Planning Application For 3,200 New Homes In Calderdale

Part of the Woodhouse Garden Village site, Brighouse

It's the first phase of Calderdale Council's 'Local Plan'.

Planning applications for the first of more than 3,200 homes in two giant Garden Suburbs at Brighouse could be submitted before the end of this year.

The first phase of hearings into Calderdale’s Local Plan heard plans for the first 200 of homes at Woodhouse and a similar number for Thornhills would be submitted to Calderdale Council soon.

But community groups and others said an important part seemed to be missing in the discussion – people.

Council planning lead Richard Seaman told the hearing, held before Inspector Katie Child at Shelf Village Hall, that progress was being made over the two Garden Suburbs which are a key part of Calderdale’s Local Plan.

The hearings are intended to test the soundness of the plan, which will identify land where businesses and an estimated 12,600 homes – around 9,600 when sites which currently have planning permission but have not yet been developed are taken into account – can be situated in Calderdale by 2032.

Pre-planning discussions had been taken place and Mr Jonathan Dunbavin, of ID Planning, which is representing landowners who own the majority of both sites, said the aim to have the first phase ready for submission pending approval of the Local Plan.

“I believe we could have the first phase commencing development in 2020-21,” he said.

However Robert Bamforth of the Campaign for the Protection of Rural England said discussions omitted an important factory – people who lived near the sites and the effect the plans would have on them.

And Tony Perryman of Clifton Village Neighbourhood Forum, told the hearing of infrastructure concerns particularly if highway improvement plans were not delivered on time, which residents believed would lead to even more traffic congestion in an area already subject to poor air quality.

“The people I represent are genuinely concerned about some of the issues discussed here today.

“I know it is a highly emotional response, but sometimes people do matter.

“The purpose of the Local Plan is to improve the lot of the people of Calderdale as a whole and there are communities in Brighouse who will sustain large developments as a consequence of this Local Plan – probably about 50 per cent of development in Calderdale – and their voice needs to be heard,” he said.

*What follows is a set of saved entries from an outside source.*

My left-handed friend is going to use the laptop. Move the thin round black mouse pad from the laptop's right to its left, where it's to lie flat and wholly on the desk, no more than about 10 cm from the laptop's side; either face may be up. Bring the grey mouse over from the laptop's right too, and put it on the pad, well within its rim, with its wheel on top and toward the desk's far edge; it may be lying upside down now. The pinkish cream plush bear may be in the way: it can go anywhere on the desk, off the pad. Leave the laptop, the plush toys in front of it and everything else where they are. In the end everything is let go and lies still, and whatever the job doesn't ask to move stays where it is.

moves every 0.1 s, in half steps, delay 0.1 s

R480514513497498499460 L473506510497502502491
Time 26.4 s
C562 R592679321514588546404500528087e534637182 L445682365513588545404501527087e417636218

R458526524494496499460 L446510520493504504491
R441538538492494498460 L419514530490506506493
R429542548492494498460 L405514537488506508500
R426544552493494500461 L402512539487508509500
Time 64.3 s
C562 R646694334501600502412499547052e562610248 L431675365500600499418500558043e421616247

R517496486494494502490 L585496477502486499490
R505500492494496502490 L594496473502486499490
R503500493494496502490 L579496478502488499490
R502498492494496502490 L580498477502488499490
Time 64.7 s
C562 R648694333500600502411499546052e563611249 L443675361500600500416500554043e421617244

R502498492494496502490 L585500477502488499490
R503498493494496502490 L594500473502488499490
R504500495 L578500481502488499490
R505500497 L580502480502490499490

The Thornhills Garden Village site, Brighouse

But council programme manager Richard Spensley said extensive consultation had been carried out which would inform Masterplanning for the sites going forward.

Mr Spensley also fended off criticism from representatives of housing concerns who doubted delivery times particularly as they were dependent on major transport infrastructure.

Andrew Rose, of Spawforth Associates, representing Keyland Developmens Ltd, questioned levels of funding for highway infrastructure – £52 million from the West Yorkshire Transport Plus programme, which is managed by the West Yorkshire Combined Authority – and told the inquiry: “You do wonder whether that scheme is feasible.”

Mr Spensley said the council had a strong record of delivering these type of schemes on time and in budget, and this would be no different, a view also emphasised by Mr Seaman who said doubting the feasability was “fundamentally wrong.”

A statement of common ground between ID Homes and the council, published on the council’s website with other plan documents, says the first phase of 1,257 homes planned for the Woodhouse site are already being marketed through Savills with Redrow Homes selected as preferred developer and building rate varying from around 40 homes in the first year to a maximum of 125 homes per year by 2030-31.

A similar document for Thornhills, where 1,998 homes are ultimately envisaged by 2032, with Bellway Homes as preferred developer, says homes would be developed at a similar rate.

In the case of both sites 680 new homes at each could be developed by 2026-27 before major interventions in the highways network became necessary, says the statement.

The inspector’s job is to rule whether or not the Local Plan as a whole is sound – if it is, it could be adopted before the New Year.

Government has told all local authorities they must develop a plan to meet need it has estimated.

Suitability of individual sites will be more fully addressed in phase two of the hearings, unlikely to be held before November.

The phase one hearings continue from Wednesday (3/7) this week.